Sono feriti ma non sono in pericolo di vita i quattro osservatori Onu della missione di supervisione della tregua Untso coinvolti ieri in un'esplosione durante un pattugliamento a piedi lungo la Blue Line, nei pressi di Rmeish, in territorio libanese ma vicino al confine con Israele.
Si tratta di un australiano, uno svizzero, un norvegese e un cileno, che stavano girando con un cittadino libanese che fungeva da interprete. I feriti sono stati trasportati in in ospedale e, secondo i medici libanesi che li hanno curati, non sono in pericolo di vita, anche se hanno riportato «ferite gravi».
Fin da subito l'agenzia di stampa libanese Nna ha attribuito l'attacco a un drone israeliano ma le Forze di difesa israeliane (Idf) hanno smentito che questa ricostruzione. «Al contrario di quanto riportato, stamane le Idf non hanno attaccato un veicolo dell'Unifil nell'area di Rmeish», si legge in una nota di Gerusalemme.
«Prendere di mira i peacekeeper - fa notare Andrea Tenenti, portavoce di Unifil, la Forza di interposizione in Libano a guida italiana, per la quale Untso svolge mansioni di supporto - è inaccettabile. Tutti gli attori hanno la responsabilità, sulla base del diritto umanitario internazionale, di evitare di prendere di mira non combattenti, tra cui peacekeeper, giornalisti, personale medico e civili».
Solidarietà ai Caschi Blu feriti arriva dal primo ministro libanese, Najib Mikati, che ha chiamato il capo dell'Unifil, lo spagnolo Aroldo Lazaro, per esprimere vicinanza e per condannare l'attentato. Lo riferisce il quotidiano libanese an-Nahar.
Nel frattempo nella Striscia di Gaza l'esercito israeliano prosegue l'operazione militare nell'ospedale al-Shifa di Gaza City, dove la Forze di difesa israeliane (Idf) assicurano di aver ucciso «altri combattenti» di Hamas e sequestrato armi.

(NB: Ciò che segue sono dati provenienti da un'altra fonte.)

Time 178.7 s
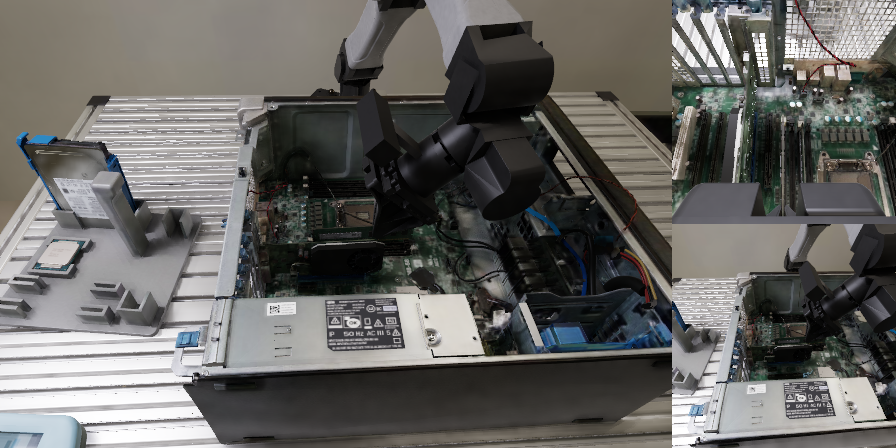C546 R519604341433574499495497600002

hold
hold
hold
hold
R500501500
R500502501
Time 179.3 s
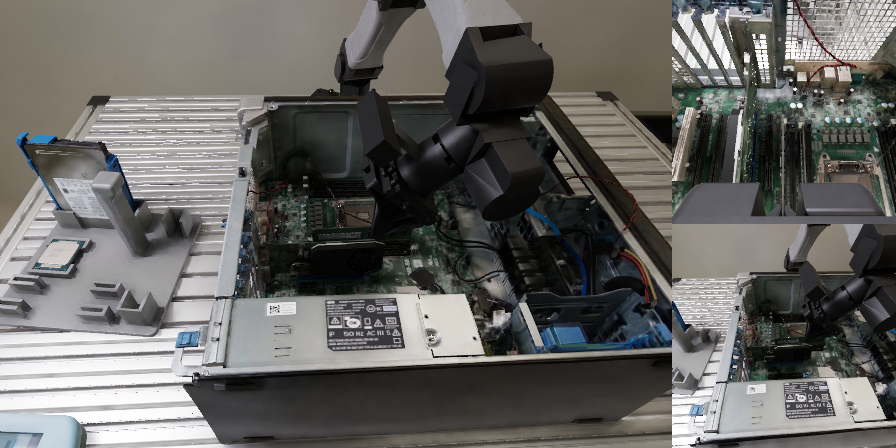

Inoltre nella notte Israele ha condotto diversi raid aerei sulla zona centrale di Gaza e Khan Yunis. E a Gaza si muore non solo per le bombe e i proiettili, ma anche cercando di sfamarsi. Cinque persone sono morte e decine sono rimaste ferite nella calca durante la consegna di aiuti nella rotonda Kuwait a Gaza City. Secondo la Mezzaluna rossa palestinese il caos sarebbe scoppiato all'alba: migliaia di persone si erano radunate per l'arrivo di 15 camion carichi di derrate alimentari. I decessi sono stati provocati dalla calca ma in almeno tre casi anche dai proiettili sparati dai militari che dovevano gestire la situazione. Secondo l'Integrated food security phase classification il Nord della Striscia rischia una carestia imminente (ipotesi smentita da Israele, secondo cui l'Ipc «dipende dalle informazioni di Hamas»), mentre Mohamed Nossair, capo delle operazioni della Mezzaluna Rossa egiziana accusa Israele di bloccare l'ingresso di molto materiale fondamentale nella Striscia. «Ogni giorno gli israeliani bloccano tra i 20 e i 25 camion - dice Nossair -. Gli aiuti che arrivano in casse di legno vengono rifiutati senza neanche un controllo, come anche vengono rifiutati i pacchi che non corrispondono alle misure precise imposte dal governo israeliano».
Secondo il direttore generale dell'Oms Tedros Adhanom Ghebreyesus Israele dovrebbe urgentemente consentire a circa 9mila palestinesi malati che non possono essere curati nelle strutture sanitarie praticamente al collasso di lasciare la Striscia.